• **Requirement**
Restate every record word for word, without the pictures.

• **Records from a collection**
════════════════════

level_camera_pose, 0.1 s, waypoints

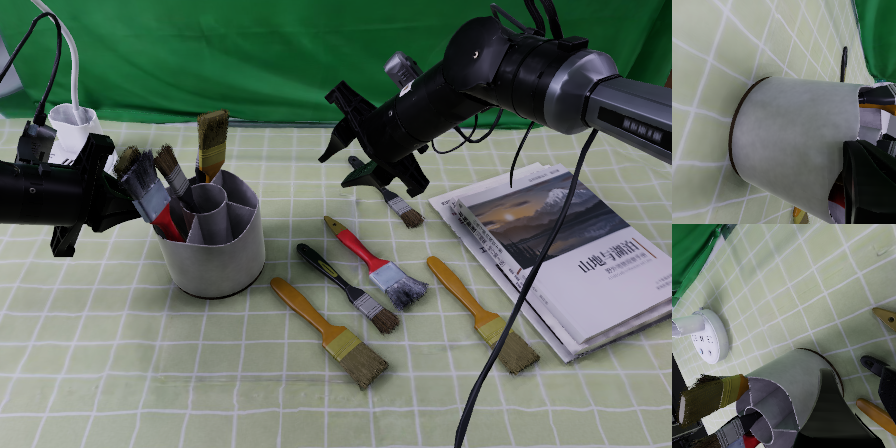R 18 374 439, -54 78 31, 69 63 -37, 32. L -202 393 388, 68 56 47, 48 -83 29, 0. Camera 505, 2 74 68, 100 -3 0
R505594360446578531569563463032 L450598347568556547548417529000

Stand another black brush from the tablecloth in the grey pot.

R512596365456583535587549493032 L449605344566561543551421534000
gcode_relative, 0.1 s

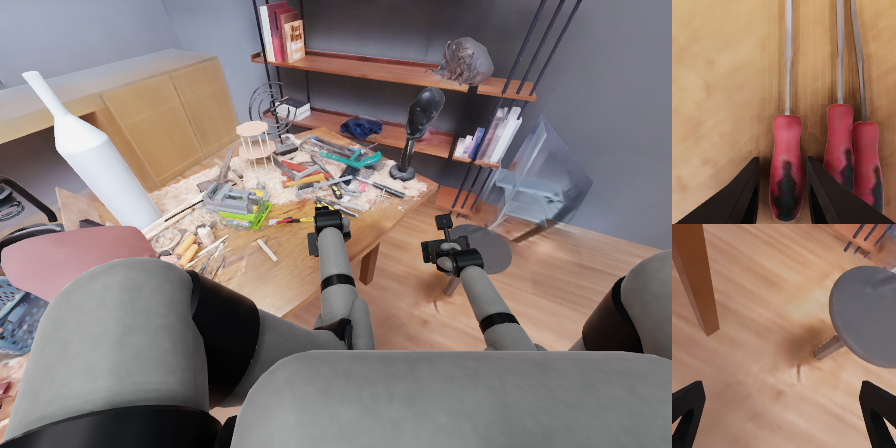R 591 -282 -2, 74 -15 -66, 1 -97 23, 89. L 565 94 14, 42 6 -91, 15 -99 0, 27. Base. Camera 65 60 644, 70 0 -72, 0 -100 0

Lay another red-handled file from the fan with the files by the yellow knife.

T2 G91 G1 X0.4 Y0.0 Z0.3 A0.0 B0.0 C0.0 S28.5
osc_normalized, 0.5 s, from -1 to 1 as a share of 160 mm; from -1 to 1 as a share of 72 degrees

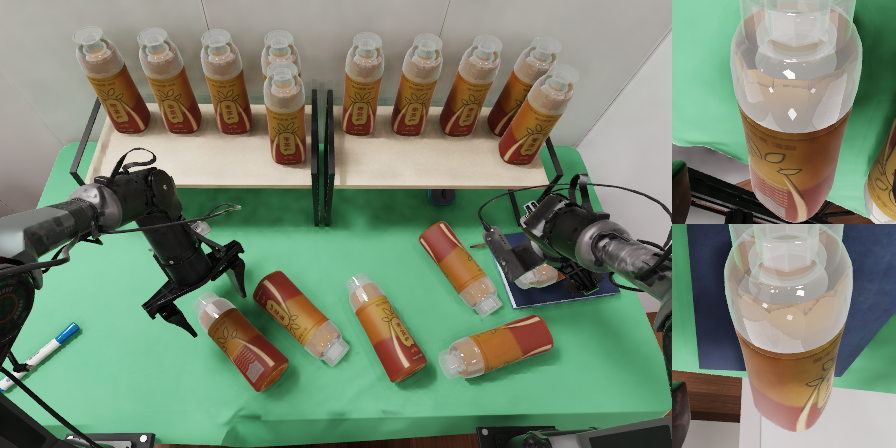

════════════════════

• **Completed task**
level_camera_pose, 0.1 s, waypoints

R 18 374 439, -54 78 31, 69 63 -37, 32. L -202 393 388, 68 56 47, 48 -83 29, 0. Camera 505, 2 74 68, 100 -3 0
R505594360446578531569563463032 L450598347568556547548417529000

Stand another black brush from the tablecloth in the grey pot.

R512596365456583535587549493032 L449605344566561543551421534000
gcode_relative, 0.1 s

R 591 -282 -2, 74 -15 -66, 1 -97 23, 89. L 565 94 14, 42 6 -91, 15 -99 0, 27. Base. Camera 65 60 644, 70 0 -72, 0 -100 0

Lay another red-handled file from the fan with the files by the yellow knife.

T2 G91 G1 X0.4 Y0.0 Z0.3 A0.0 B0.0 C0.0 S28.5
osc_normalized, 0.5 s, from -1 to 1 as a share of 160 mm; from -1 to 1 as a share of 72 degrees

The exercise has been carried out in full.